O amor nos tempos de quarentena
Testemunho de Ana I. Azevedo, investigadora: “Para quantos de nós o distanciamento social não é sinónimo de isolamento social?”
Nestes 45 dias, sozinha, já me cansei do Teletrabalho, da Telescola, do Telejornal, do Telemóvel, da Televisão e de outros Telecoisos que nem me lembro. Mas em nenhuma altura consegui ainda obter o Tele Amor. Ou Tele Sexo, já agora!

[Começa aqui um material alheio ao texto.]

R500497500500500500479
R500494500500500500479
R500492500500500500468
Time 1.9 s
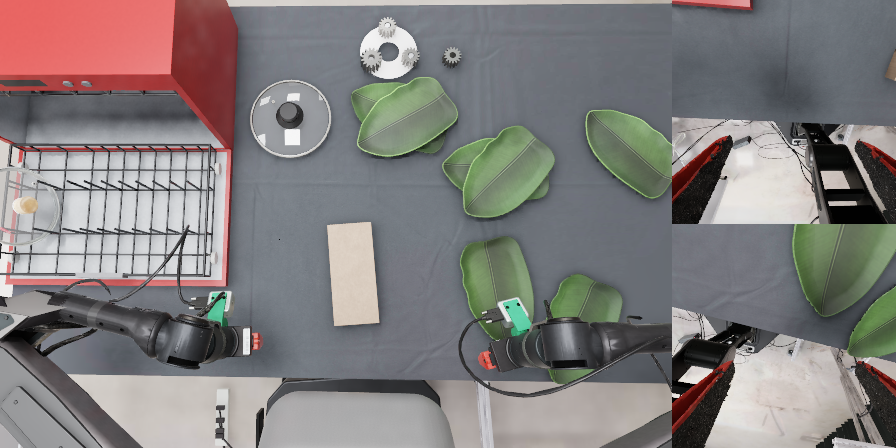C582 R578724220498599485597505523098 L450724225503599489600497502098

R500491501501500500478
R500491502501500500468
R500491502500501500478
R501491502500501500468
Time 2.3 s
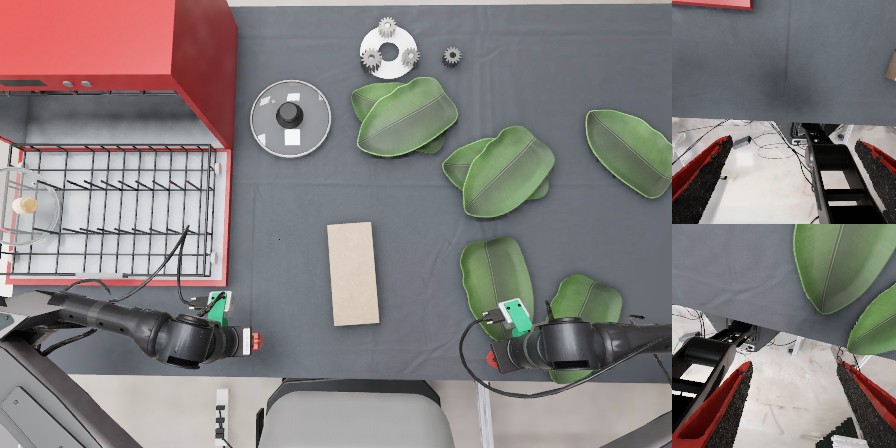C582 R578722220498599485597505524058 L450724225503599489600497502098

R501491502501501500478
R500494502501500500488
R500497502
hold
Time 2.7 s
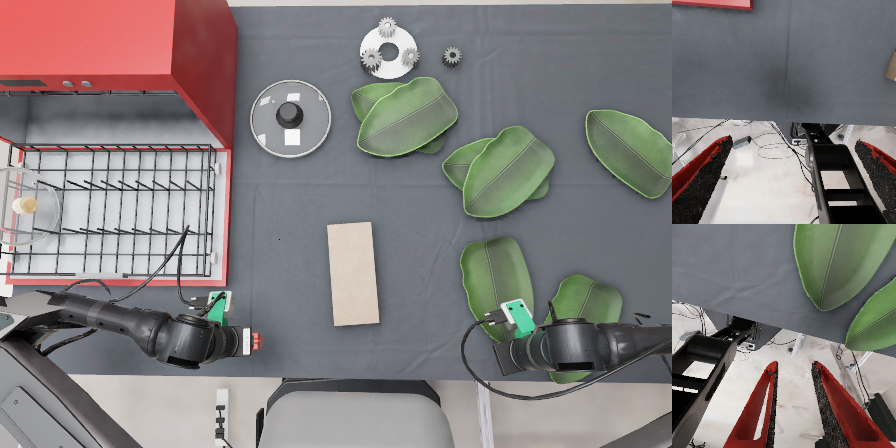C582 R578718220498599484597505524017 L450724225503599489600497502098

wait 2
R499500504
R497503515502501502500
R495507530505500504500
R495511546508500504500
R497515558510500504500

Será que a maioria de nós já se esqueceu disso, habituados a viver sozinhos, sem contacto com outros seres humanos neste momento e sem podermos alimentar as relações sociais, o romance e a intimidade?
São 9h da manhã, acordo sozinha porque a gata ainda não conta como pessoa. Decido fazer o meu pequeno-almoço e logo aí me lembro de como isto costumava ser muito mais divertido quando havia um homem com quem partilhar as refeições. E a cama, já agora!
Fui apanhada no meio de uma pandemia, logo depois de ter tido um bom primeiro encontro com um chef de cozinha que conheci numa app. Tínhamos jantar marcado no sábado, que veio a ser o primeiro sábado de quarentena, ainda antes do Estado de Emergência ter sido declarado, e ao qual obviamente não fui! Com alguma pena minha, confesso... Mas, sejamos honestos, a coisa ainda não valia assim tanto a pena para arriscar apanhar coronavírus no segundo date!
Hoje penso se não valeria a pena ter ido, que isto de estar sozinha em casa tem dias verdadeiramente difíceis, mais ainda se forem pessoas de abraços como eu! Numa altura em que 23,1 % dos portugueses vive sozinho e a percentagem de famílias unipessoais tem vindo aumentar pergunto-me: para quantos de nós o distanciamento social não é sinónimo de isolamento social?
Passo o dia a ver séries na Netflix, pratico ioga e meditação, leio mais um capítulo de um livro sobre relações amorosas e pelo meio cozinho apenas para um. Por mais anos que viva sozinha, e já lá vão 20, nunca consegui cozinhar só para um! Quem me conhece sabe que luto muito contra o estigma social do mundo estar formatado a dois e as famílias serem sempre constituídas por dois adultos e uma criança, facto que pode ser facilmente comprovado nos preços dos hotéis, nos menus em promoção nos restaurantes ou nos serviços de entrega, nos bilhetes família do cinema e nas pipocas ou nas entradas com desconto nos museus!
Viver sozinho/a foi uma emancipação que só o capitalismo nos permitiu e parece ser cada vez mais um luxo que só subsiste com ele. E ainda que a solidão seja um dos factores mais prejudiciais ao sistema imunitário, a verdade é que estar sozinho é bem diferente de estar só! Mas se até aqui nunca me senti só, a verdade é que nestes mais de 4o dias de confinamento já me passou muitas vezes pela cabeça se é realmente este o futuro que quero e como terei de aprender a lidar com os efeitos secundários de longo prazo, agora que os amigos até podem continuar sempre lá disponíveis para mim, mas já não estão à distância de um abraço!
Passei o dia sozinha e no final da tarde, assim numa espécie de happy hour romântica decido que é hora de dar uma oportunidade a essa app de online dating com uma chama, que se deve ter inspirado em Camões e no seu fogo que arde sem se ver, e encontro uma funcionalidade desbloqueada que me permite decidir onde quero estar. Decido dar uma oportunidade aos (deuses) Gregos e dou por mim a encontrar um homem com quem gostei de conversar. Mas se dantes já seria difícil passar das palavras ao encontro, agora com os aeroportos fechados a ideia assemelha-se a uma Missão Impossível!
O Amor nos tempos da quarentena tornou-se literalmente numa tarefa que nem o melhor dos soldados seria capaz de executar! Mais do que uma guerra contra o vírus esta é uma guerra contra a falta de Amor!